V6: The Case for GTKRadiant texture mapping and Nodraw

The old GTKRadiant video-game level program had two very useful and ridiculously easy to use mapping types I wish Rhino had. Such quick mapping made drawings with over 15,000 objects commonplace in the game industry.

Single Point Mapping

The first was basically single-point planer mapping for repeating textures. You applied a texture/material) to an object, set the rotation angle and scale. There was no virtual mapping objects like boxes or cylinders to match to your object.

Once you had it set right, you could lengthen/shorten one end the object, and the mapping would just feed out. There was no need to mess with the mapping again. Want a longer wall stud, just 1d scale it. Neither material nor mapping should have to be adjusted again.

Additionally, the textures were locked onto the objects during translations. Available widgets let you set the repeats, or clone the texture scenario from one object and paint in on others. Click to copy, and click, click, on each wall. Some editor versions even had a randomizer.
See: 6:30 https://www.youtube.com/watch?v=jQE1fjHkkZ0

Natural Mapping

The second type of mapping I wish we had was called “natural” mapping, in which a material is mapped and repeats along the H/V of a splined or would-be NURBS object. In other words, if you created a knot in a pipe polysurface, it could texture it!

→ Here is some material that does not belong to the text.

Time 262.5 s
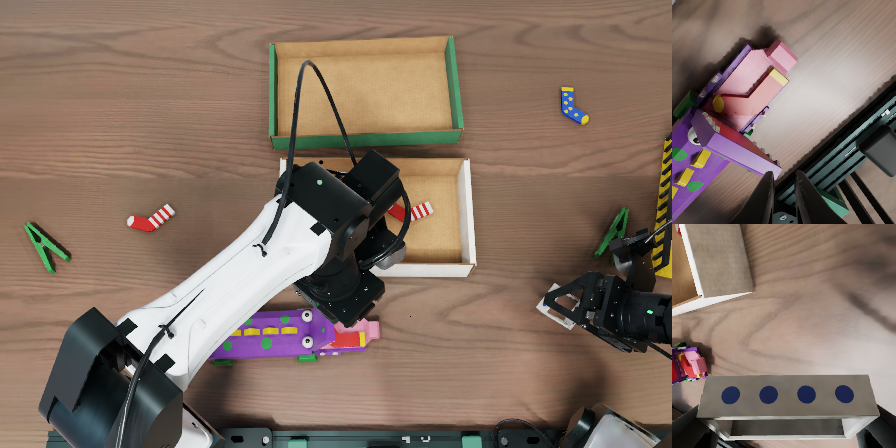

See: 11:50 https://www.youtube.com/watch?v=ccNpyWtCVqE

Nodraw

Lastly, in many games rendering speed is vitally important, for this reason, a no-draw or “caulk” texture/material was created. Applying such a texture to non-visual or hidden surfaces of objects could vastly improve rendering and preview speeds. This one reason why I wish we had texture-per-surface without exploding.

You can draw a huge building and hide the bottoms of all the columns, of doors.

Such a texture was also used where z-fighting was a problem, such as a triangle laid flat tapering to no thickness.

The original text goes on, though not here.